At the start of a pipeline execution, all the tuples managed in the database are in the unprocessed state. An unprocessed tuple is turned active when fetched by a processing node. Upon a fetch request by a processing node, the storage node selects an unprocessed tuple and provides it to the requesting node in the on-demand manner.

An active tuple is turned committed when the storage node has received from every processing node a message called ACK associated with the tuple. Each processing node sends an ACK for a managed (active) tuple when it has finished its assigned part of the process to make the in-flight tuples generated from the managed tuple all fault-safe. As illustrated in Fig. 2, if the tail operator is stateless and result tuples are immediately materialized, each processing node sends an ACK for the tuple when all the corresponding result tuples generated in the node have been materialized. At the end of the pipeline execution, all the managed tuples have reached the committed state.

On a node failure, only the in-flight tuples corresponding to active tuples are lost and reprocessed after recovery. The recovery procedure is explained in Sect. 3.4.

Fig. 3.
figure 3

An example of tuple processing states management at the storage node. This shows the tuple states changing over a pipeline execution where a 1000-tupled relation is scanned. [x, y] denotes a range of tuples whose ID is between x and y (containing both ends).

Package-Based State Management. A naive implementation of the checkpointing scheme would be to take checkpoints at the granularity of tuple. This is impractical, however, because it would incur significant memory footprint and considerable performance overhead. PhoeniQ instead takes a range-based approach to reduce the managed information and the processing overhead.
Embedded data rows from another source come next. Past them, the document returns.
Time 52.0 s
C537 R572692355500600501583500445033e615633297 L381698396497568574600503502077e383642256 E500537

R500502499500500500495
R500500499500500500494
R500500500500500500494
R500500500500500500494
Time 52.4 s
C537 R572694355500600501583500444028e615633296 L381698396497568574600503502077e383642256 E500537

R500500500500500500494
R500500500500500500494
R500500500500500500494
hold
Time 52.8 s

This is achieved with the following three techniques.

  • The processing nodes fetch multiple tuples from the storage node in one fetch request, instead of one tuple in one request.
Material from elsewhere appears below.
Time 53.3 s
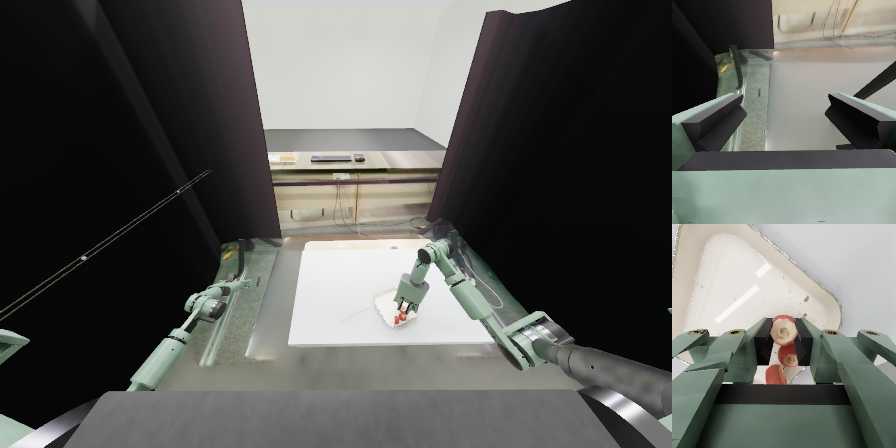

  • The storage node manages ranges of tuples for each state in a bulky manner, instead of managing a state of each tuple.

  • The storage node explicitly manages information of unprocessed or active tuples only and omits that of committed ones. Tuples not present in the unprocessed nor active range list are regarded as committed.

Figure 3 illustrates an example of the package-based state management. Before the pipeline execution, the managed information consists of one range of tuples in the unprocessed state containing all the managed tuples. On receiving a fetch request from a processing node, the storage node cuts out a subset range from the unprocessed range, reads and sends the selected range of tuples to the processing node, and finally turns the tuples active. We call such a group of tuples read out and turned active in response to a fetch request a package.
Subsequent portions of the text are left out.